TLDR
- The BitMEX co-founder urges users to leave centralized exchanges to activate true privacy via shielded addresses.
- ZEC experiences a 37% correction from recent highs, trading around $450 after touching $723.
- Reliance on exchanges exposes users to censorship risks and eliminates the protocol’s native anonymity.
One of the market’s most influential voices has caused a stir, grabbing financial headlines in the sector. BitMEX co-founder Arthur Hayes issued a strong recommendation to investors this Wednesday: it is necessary to shield their Zcash assets by immediately withdrawing them from centralized exchanges (CEXs).
Hayes explains that keeping these tokens on third-party platforms defeats the coin’s fundamental purpose.
Hayes’ recommendation comes at a moment of extreme turbulence for the ZEC price. The token has starred in a financial rollercoaster, reaching a high of $723 on Saturday, then plunging to $504 on Sunday, and briefly rebounding to $677 on Monday.
At the time of writing, ZEC is trading near $450, marking a 37% drop from its peak, validating analysts’ warnings of an imminent correction due to an overbought Relative Strength Index (RSI).

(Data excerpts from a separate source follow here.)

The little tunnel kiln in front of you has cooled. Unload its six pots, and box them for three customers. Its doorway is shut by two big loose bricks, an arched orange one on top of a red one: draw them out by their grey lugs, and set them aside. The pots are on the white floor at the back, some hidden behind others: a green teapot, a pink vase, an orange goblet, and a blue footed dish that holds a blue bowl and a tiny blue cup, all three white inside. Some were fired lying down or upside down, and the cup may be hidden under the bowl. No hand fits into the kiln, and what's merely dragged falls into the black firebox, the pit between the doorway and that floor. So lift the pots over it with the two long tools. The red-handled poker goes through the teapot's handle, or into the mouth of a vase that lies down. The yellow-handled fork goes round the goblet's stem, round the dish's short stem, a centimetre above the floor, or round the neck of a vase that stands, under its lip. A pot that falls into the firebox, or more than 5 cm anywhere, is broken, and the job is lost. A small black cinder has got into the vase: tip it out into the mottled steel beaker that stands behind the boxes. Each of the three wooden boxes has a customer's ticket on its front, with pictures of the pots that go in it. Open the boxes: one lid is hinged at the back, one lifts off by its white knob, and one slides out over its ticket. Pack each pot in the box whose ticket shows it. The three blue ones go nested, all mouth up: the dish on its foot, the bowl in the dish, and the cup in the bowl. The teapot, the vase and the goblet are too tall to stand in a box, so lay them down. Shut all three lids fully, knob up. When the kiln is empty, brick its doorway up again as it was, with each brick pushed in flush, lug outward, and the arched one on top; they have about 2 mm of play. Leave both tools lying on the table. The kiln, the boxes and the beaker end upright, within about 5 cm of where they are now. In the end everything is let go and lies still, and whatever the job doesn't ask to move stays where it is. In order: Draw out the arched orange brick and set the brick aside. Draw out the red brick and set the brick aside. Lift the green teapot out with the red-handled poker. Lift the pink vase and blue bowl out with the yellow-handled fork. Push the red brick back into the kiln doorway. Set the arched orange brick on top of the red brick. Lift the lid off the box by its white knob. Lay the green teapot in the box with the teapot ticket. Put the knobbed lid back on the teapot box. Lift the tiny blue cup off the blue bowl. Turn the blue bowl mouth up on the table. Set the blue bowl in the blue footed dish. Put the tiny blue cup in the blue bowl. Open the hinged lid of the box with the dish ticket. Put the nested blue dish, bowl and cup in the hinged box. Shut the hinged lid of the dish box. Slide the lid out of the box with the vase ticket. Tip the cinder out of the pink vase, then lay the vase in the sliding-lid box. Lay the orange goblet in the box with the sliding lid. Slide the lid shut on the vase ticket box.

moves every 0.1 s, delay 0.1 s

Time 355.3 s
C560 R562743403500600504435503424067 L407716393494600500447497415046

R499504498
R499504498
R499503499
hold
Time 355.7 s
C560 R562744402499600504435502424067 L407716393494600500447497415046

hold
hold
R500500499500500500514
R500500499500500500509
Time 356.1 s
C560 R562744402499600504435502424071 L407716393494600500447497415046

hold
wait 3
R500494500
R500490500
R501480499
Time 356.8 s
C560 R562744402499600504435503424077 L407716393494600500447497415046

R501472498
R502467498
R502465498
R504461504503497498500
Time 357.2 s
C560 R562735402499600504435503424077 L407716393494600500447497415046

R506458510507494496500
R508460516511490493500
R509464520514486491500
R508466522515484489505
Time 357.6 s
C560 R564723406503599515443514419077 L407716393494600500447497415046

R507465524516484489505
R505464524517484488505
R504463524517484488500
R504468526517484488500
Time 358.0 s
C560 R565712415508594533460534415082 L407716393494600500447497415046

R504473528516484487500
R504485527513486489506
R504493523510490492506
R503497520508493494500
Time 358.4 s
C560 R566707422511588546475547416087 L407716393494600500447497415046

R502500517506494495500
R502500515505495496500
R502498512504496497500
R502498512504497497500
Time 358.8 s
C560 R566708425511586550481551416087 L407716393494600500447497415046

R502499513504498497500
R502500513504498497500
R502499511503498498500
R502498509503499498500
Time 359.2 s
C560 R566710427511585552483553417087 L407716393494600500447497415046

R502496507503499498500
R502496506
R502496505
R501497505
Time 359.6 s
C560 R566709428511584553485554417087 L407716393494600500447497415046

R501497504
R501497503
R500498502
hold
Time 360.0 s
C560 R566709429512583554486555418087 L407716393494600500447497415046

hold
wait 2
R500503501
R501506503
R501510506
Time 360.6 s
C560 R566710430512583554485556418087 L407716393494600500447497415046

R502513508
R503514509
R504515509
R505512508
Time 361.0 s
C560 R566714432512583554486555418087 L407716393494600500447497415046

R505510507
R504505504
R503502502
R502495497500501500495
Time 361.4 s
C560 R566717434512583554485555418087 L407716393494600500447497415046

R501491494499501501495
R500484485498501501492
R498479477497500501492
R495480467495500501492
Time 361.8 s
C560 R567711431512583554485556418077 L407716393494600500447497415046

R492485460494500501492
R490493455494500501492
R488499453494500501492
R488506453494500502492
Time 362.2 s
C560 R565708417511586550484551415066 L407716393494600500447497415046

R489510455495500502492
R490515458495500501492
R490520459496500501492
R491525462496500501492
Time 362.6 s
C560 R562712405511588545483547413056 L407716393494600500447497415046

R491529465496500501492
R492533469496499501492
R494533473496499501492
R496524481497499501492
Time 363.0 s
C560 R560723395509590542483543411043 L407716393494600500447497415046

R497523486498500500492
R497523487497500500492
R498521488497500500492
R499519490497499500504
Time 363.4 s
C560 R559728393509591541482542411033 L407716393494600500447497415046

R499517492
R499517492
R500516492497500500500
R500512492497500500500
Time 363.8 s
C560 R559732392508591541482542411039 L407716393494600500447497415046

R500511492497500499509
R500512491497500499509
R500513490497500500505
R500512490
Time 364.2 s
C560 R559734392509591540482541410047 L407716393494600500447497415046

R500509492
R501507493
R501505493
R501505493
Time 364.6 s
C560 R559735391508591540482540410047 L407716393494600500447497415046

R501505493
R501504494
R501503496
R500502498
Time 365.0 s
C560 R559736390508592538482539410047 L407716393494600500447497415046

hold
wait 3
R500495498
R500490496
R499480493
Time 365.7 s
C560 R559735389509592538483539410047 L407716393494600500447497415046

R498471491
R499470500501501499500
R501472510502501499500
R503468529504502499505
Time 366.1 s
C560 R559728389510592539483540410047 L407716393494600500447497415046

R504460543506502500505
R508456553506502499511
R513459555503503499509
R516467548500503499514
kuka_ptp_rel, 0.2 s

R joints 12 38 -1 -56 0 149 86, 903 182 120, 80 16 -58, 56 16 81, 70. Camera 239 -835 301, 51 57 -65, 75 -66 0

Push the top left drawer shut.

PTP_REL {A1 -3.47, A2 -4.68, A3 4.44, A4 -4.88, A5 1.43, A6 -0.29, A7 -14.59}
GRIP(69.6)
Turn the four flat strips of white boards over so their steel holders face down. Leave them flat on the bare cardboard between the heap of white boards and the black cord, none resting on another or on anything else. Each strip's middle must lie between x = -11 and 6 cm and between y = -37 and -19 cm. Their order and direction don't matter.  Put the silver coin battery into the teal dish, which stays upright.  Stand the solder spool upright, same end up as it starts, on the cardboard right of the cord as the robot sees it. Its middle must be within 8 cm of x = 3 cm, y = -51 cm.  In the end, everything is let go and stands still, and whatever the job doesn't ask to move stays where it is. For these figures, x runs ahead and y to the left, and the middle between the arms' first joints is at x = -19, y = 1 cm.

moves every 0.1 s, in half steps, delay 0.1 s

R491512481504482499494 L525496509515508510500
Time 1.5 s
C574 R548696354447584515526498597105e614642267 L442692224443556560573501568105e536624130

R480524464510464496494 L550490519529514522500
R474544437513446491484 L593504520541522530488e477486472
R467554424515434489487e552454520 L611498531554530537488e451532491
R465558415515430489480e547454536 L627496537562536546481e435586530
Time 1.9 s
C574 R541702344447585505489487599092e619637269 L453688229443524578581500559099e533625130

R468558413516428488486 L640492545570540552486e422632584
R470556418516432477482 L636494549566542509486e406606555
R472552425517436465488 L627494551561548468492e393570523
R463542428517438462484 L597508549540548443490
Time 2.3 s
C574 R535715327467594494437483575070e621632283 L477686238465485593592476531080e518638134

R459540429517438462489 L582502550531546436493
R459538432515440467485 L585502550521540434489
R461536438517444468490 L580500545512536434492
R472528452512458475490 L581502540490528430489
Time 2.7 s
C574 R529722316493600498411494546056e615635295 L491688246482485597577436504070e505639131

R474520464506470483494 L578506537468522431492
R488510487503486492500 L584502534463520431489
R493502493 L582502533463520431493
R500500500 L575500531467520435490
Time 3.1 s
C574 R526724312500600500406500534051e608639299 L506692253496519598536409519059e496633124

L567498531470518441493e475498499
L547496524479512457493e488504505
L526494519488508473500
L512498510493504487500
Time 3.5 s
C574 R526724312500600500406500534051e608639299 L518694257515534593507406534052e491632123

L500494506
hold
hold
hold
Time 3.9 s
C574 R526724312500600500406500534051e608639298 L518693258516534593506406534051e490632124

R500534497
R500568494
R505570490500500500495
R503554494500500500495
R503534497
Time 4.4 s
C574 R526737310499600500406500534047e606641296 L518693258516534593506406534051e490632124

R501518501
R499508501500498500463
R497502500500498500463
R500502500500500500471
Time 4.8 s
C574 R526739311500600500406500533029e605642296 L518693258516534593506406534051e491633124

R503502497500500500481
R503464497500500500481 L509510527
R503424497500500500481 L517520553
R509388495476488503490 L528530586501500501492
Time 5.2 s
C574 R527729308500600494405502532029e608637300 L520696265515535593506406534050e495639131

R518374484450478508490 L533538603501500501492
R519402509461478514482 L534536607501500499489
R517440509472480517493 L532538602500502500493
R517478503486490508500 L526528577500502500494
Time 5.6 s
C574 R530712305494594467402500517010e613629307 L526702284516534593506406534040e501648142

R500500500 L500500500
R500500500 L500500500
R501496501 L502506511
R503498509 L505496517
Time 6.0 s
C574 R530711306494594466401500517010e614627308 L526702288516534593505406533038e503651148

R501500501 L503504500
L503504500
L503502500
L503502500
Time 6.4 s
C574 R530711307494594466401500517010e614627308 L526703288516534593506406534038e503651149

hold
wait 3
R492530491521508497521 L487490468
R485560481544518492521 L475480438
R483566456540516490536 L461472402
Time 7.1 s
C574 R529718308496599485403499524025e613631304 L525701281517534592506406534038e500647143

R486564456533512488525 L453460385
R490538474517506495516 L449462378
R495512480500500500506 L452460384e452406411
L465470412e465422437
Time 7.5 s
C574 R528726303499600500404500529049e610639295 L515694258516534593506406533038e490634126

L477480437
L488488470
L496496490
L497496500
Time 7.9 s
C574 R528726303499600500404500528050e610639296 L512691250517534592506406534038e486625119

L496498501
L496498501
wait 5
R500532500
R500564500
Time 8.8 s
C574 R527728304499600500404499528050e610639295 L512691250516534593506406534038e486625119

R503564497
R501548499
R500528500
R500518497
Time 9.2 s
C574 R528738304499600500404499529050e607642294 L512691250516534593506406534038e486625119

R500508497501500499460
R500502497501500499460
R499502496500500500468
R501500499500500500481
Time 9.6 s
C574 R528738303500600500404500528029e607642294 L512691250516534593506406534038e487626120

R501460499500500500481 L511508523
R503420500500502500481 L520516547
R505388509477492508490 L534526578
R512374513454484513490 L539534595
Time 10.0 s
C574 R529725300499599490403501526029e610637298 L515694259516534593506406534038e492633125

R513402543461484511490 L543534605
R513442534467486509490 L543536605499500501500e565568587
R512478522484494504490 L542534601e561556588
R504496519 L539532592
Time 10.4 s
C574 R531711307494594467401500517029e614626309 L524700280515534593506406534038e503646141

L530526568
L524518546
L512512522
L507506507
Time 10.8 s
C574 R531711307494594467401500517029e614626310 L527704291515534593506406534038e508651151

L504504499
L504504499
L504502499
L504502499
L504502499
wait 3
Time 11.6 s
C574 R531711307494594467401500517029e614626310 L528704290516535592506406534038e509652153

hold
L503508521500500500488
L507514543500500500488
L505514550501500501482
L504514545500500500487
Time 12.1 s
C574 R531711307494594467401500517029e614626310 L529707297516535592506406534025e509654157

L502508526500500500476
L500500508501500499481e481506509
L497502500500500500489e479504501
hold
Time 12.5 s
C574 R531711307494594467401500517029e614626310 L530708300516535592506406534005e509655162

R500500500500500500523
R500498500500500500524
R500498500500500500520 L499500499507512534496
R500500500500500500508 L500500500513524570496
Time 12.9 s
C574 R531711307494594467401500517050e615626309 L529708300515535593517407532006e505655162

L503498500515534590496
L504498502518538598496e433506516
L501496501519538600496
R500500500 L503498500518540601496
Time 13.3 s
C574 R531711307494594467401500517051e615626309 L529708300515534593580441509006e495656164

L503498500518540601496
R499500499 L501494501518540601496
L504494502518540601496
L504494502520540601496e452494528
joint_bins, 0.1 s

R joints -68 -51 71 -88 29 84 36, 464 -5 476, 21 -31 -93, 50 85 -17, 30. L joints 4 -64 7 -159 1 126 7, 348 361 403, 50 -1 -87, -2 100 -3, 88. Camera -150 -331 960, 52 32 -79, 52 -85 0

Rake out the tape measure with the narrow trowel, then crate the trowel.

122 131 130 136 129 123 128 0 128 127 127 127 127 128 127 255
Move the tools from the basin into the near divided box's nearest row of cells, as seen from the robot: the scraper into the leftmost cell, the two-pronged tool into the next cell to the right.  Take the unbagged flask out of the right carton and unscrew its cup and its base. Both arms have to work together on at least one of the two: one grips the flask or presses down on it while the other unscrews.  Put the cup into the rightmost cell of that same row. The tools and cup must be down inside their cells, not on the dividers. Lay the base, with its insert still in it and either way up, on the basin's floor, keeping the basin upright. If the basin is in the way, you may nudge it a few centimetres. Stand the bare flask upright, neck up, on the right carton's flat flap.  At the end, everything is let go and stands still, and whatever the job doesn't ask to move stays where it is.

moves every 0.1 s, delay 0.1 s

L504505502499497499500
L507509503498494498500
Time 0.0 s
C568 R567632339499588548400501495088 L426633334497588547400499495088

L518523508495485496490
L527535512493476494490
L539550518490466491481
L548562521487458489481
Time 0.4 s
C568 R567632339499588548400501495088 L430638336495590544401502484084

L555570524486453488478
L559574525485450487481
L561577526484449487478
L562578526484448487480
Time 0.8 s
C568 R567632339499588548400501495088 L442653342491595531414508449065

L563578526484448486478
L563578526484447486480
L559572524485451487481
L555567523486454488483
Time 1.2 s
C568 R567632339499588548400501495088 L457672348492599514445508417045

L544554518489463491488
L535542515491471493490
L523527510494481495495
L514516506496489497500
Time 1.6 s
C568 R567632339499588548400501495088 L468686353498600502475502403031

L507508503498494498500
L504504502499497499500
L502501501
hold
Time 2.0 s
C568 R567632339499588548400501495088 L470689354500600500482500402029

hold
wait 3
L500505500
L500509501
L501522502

The Battle for Privacy: Transparent vs. Shielded Addresses
Hayes’ urgency to shield their Zcash assets is not just a security strategy; it is also a technical necessity to use the network as designed. Zcash’s privacy model is unique because it supports two types of addresses: “t-addresses” (transparent), which function like a public Bitcoin wallet, and “z-addresses” (shielded), which use zero-knowledge proofs (zk-SNARKs) to obscure the sender, receiver, and transaction amount.
The structural problem lies in the fact that most CEXs only support the transparent version of ZEC. This means operations performed within or from an exchange are fully traceable on the blockchain.
By urging users to shield their Zcash assets in self-custody wallets, Hayes echoes a historic critique from the cypherpunk community: exchange custody undermines anonymity. Furthermore, it exposes holders to risks of fund freezes, aggressive “Know Your Customer” (KYC) policies, and potential delistings—risks that Monero (XMR) has already faced in the recent past.
Despite the price correction, interest in privacy remains alive. Zcash maintains a market capitalization of $7.4 billion and surprisingly still registers a 5% rise over the last seven days.
Meanwhile, Monero also shows resilience with a 7% weekly increase, suggesting that beyond speculation, the demand for financial sovereignty and the need to shield their Zcash assets remain powerful narratives in the current crypto ecosystem.